If the Supplier fails to do so, it shall be liable for damages resulting from the failure. The changes shall require the written consent of us.

§ 9 Packaging

The Supplier warrants a proper packaging to safeguard that the products arrive at our site in sound condition. Supplier undertakes to ship the goods it has produced or processed only in packaging in compliance with the latest version of official packaging regulations. In addition the supplier agrees to take it back after use at no charge and to reuse or recycle it.

§ 10 Warranty of Title

(1) The Supplier warrants that the goods are free from rights of third parties and that delivery of the goods does not violate any rights of third parties. The Supplier shall indemnify us, upon first demand, from any claims of third parties in this regard.

(2) Claims based on defect in title shall be time-barred pursuant to § 7 (3) above.

§ 11 Notice of defects

We will check incoming deliveries for their correct quantity, damage in transit and obvious defects within two weeks. An investigation after the two weeks have elapsed shall comply with § 377 I HGB, if the delay was caused by operative reasons beyond our control. We will immediately give notice of concealed defects after detection.

§ 12 Confidentiality

The Supplier undertakes to keep strictly confidential any and all images, drawings, calculations and other documents and information received from us related to an order. They shall not be disclosed to any third party without or express consent. The supplier shall either return the documents to us upon request or destroy them. This obligation of confidentiality shall survive the completion of the activities contemplated by this agreement; it shall notify us immediately of any incident whatsoever; claims for damages shall not be affected if he fails to do so by negligence.

§ 13 Customs Declaration

Supplier shall be responsible for the proper declaration of goods compliant with the applicable directives and regulations of Germany and the EU in case the suppliers’ head office is located abroad or the goods are imported by Supplier. Supplier shall declare the goods conform to VO EG Nr. 1207/2001, amended by VO EG Nr. 1617/2006. Also, a long term suppliers declaration valid for maximum one year is permissible. If Supplier disregards this duty to declare, it shall be responsible for costs arising therefrom.

§ 14 Tooling Equipment

Any models and tools which are produced by the Supplier at our expense shall become our property upon payment for them. A loan agreement shall substitute the disposal. The tooling equipment shall be treated with care by the Supplier, indicated as our property and – where possible – stored separately from the other products of the Supplier, as well as insured at the expense of the Supplier against disasters such as fire, water, theft, loss and other damage. Resale of the parts produced using these models and tools shall not be permitted without our express written approval.

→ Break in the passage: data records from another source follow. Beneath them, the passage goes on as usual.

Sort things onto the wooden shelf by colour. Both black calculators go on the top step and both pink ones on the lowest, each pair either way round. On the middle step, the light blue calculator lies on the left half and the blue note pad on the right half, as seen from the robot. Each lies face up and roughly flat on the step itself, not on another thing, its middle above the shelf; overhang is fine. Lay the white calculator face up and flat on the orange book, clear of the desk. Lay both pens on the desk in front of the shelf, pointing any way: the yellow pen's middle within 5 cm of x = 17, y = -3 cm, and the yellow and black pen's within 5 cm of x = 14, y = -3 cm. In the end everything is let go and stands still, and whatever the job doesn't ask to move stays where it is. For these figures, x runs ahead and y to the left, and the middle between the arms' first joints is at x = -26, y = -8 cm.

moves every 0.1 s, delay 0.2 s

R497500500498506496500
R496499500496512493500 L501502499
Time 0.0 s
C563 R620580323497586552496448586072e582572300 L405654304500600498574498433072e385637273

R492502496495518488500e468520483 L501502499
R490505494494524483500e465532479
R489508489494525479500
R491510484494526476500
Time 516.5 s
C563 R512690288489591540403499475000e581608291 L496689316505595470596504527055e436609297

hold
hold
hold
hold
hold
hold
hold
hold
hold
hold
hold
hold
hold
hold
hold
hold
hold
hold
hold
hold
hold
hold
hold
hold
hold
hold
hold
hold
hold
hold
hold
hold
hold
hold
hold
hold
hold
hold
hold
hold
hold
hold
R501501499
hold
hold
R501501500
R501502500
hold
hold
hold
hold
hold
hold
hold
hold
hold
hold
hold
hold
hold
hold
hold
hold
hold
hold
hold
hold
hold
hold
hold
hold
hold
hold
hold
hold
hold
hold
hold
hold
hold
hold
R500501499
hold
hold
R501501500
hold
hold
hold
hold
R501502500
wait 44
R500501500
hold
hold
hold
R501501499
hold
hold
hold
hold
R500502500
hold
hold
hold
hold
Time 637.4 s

We are entitled to visit the Supplier’s site to inspect the tooling equipment, the Supplier shall grant access to the site for this purpose.

§ 15 Assignments

The assignment of claims – excluding monetary claims – without our express written approval shall be excluded. Assignments as regards prolonged retention of title shall be authorized, provided that the underlying claim is undisputed.

§ 16 Force Majeure

Each party can invoke force majeure only after immediate notice to the other party of occurrence and the duration of it.

§ 17 Applicable Law, Jurisdiction

(1) This contract shall be governed by the laws of the Federal Republic of Germany (excluding the Convention on Contracts for the International Sale of Goods).

(2) Exclusive place of jurisdiction for all disputes arising out of or in connection with this contract shall be Munich.